39-73, Graham Park Road, with projecting walls, steps and garages is a Grade II listed building in the Newcastle upon Tyne local planning authority area, England. First listed on 11 July 2001. Flats. 16 related planning applications.

39-73, Graham Park Road, with projecting walls, steps and garages

WRENN ID
fallen-quoin-vetch
Grade
II
Local Planning Authority
Newcastle upon Tyne
Country
England
Date first listed
11 July 2001
Type
Flats
Source
Historic England listing

Description

Block of 18 council flats, some now privately owned, located on Graham Park Road with projecting walls, steps and garages. Designed in 1948-9 and built in 1951-2 by Clifford Wyld, District Surveyor, for Gosforth Urban District Council.

The building is constructed of buff brick with concrete dressings and pantiled roofs. The flats are arranged in an L-shaped plan, with 15 flats facing Graham Park Road and three facing the Great North Road, a configuration that shields the rear gardens from traffic noise. The flats are organised in three groups of six, set in pairs off three staircases and rising three storeys, with a semi-basement to the wing fronting Great North Road.

The elevation to Great North Road displays three windows per floor on the principal levels. All windows are steel with opening casements on projecting hinges. The ground floor contains five small lights and two groups of three lights serving storage rooms and a boiler house. Upper floors feature projecting concrete frames to square windows with inset metal frames and side casements, with a small larder window on each floor. A ridge chimney and boiler house stack occupy the right side.

The right return to Graham Park Road presents a projecting gable for the front range with a window to the left of the stack and balconies to the right. The long range to the right of the gable extends three storeys. The flats are arranged in three groups of seven bays, each with double glazed doors recessed under a canopy on sloping metal poles. Above the entrances are two stair windows. Two flats occupy each floor, flanked by tiers of balconies with four windows, the central pair larger. Windows sit in projecting concrete frames and balconies feature patterned steel balustrades. Doors at each end of the balconies provide access to the kitchen and staircase. Rubbish chutes are located on each balcony except the ground floor, which has a rubbish bin at the chute base in a cupboard.
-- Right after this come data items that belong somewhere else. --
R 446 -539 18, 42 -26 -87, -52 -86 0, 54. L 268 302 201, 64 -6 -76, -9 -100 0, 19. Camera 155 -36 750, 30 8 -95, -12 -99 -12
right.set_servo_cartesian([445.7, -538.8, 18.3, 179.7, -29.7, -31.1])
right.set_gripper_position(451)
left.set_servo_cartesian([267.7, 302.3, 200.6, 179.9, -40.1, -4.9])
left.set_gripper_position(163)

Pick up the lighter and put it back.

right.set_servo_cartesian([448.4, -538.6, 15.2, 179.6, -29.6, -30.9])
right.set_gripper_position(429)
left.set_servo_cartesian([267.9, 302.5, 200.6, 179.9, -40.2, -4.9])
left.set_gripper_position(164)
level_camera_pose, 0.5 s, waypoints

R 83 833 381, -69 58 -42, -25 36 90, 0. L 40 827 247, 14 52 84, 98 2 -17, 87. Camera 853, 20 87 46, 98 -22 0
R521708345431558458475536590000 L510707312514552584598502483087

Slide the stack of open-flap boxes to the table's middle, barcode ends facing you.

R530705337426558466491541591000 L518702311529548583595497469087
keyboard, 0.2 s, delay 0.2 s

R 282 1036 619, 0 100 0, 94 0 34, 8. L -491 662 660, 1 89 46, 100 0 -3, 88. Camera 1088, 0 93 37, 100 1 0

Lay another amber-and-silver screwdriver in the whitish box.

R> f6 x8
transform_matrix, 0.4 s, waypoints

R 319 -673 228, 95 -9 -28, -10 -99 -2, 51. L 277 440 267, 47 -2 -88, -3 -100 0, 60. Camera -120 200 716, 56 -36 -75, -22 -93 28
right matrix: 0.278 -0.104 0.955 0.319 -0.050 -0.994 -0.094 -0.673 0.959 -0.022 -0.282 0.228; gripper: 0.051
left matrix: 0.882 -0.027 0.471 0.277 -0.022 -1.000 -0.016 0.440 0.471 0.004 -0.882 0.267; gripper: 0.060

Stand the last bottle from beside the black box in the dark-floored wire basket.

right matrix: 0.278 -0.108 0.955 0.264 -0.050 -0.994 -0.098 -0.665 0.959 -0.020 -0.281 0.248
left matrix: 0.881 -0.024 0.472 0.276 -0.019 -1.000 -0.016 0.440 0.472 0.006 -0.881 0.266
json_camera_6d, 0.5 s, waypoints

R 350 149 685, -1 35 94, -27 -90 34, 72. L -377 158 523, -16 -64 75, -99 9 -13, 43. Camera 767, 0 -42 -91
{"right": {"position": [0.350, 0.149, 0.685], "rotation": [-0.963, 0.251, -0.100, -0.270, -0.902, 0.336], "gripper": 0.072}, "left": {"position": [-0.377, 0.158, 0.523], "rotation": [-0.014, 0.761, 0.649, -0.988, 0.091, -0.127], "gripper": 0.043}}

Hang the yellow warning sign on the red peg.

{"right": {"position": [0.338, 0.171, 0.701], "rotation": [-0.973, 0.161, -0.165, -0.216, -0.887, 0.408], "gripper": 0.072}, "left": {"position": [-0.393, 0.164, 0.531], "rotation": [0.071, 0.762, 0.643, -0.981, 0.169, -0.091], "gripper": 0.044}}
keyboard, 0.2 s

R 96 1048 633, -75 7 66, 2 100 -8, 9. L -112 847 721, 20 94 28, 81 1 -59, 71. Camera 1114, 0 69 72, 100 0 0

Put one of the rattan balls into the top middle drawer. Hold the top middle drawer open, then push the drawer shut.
The rear elevation, overlooking The Poplars, contains similar balconies accessed from the sitting room and main bedroom. A colonnaded shelter on the left return of the front range, designed as a sheltered play area for small children, provides access to storage cupboards and the boiler room. Heating is supplied by a district system on a loop, with original radiators surviving.

The interiors feature fine open-well staircases with steel balustrades and tiled floors and dados. Each flat has a recessed glass brick beside the door with a letter box set in the wall beneath. A long corridor contains toilet, bathroom and kitchen on one side and bedrooms on the other. At the corridor's end, the dining room adjoins the kitchen and the sitting room adjoins the main bedroom. The kitchen includes a hatch to the dining room and, in some flats, original storage shelves, cupboards and a tiled shelf over an alcove fitted with a gas pipe, possibly for an oven or refrigerator. A glazed screen between the dining and sitting rooms allows good light to each space. Skirting boards are curved to provide a wide flat edge for fitted carpets to ease cleaning. The standard of planning and finish throughout is very high.

The site is enclosed by low walls with chamfered stone coping and steel or wrought-iron gates matching the wall height. A row of fourteen garages facing The Poplars forms an integral part of the scheme, with some doors renewed.